1980: Jeffrey, inspiration for the Foundation, dies of muscular dystrophy at age 16.

1985: Second after-school program opens at Salvin School in South Los Angeles.

1992: Early intervention program for pre-school toddlers is added at West L.A. facility.

QUOTE

ALYCE KELLER MORRIS, President and Founder

“Families with a handicapped child need a lot of support and we try to help them cope. We involve them in the school and we advocate on their behalf with social agencies--we just go a little further. Almost all our children have single working mothers who can’t pay for day care. We don’t turn away anyone because they lack funds.

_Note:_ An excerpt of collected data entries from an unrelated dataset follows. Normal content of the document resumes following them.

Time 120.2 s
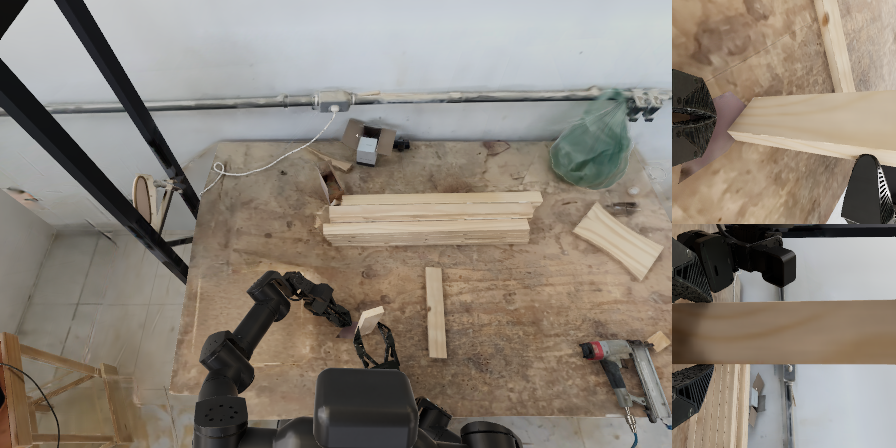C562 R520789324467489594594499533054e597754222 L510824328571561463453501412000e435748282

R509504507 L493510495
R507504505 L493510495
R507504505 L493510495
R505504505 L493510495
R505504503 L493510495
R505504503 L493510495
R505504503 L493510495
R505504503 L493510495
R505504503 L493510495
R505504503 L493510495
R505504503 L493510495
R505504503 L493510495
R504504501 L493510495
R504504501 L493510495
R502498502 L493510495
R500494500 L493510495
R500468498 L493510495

“Some of the children we take have terminal diseases like muscular dystrophy; some who were at Jeffrey have died now. But we hear all the time from others who have grown up, and at Christmas many of them come here with their families to be with us.”

WHO ATTENDS

Ethnic Distribution:

African-Americans, 50%

Latinos, 40%

Anglo, 5%

Asians and others, 5%

Ages:

Five and under, 40%

elementary-school children, 40%

teens, 20%.

Income:

low-income and poverty-level, 95%

middle-income, 5%.

THE NEXT STEP

On May 7, the foundation plans a grand opening for its newly purchased building next to its multi-purpose center in Los Angeles. And to help parents in other cities who hope to start a similar program, the foundation is preparing a video that will include suggestions for fund-raising.

The foundation says it will continue to concentrate its own efforts in Los Angeles, and hopes to increase the number of children it can enroll.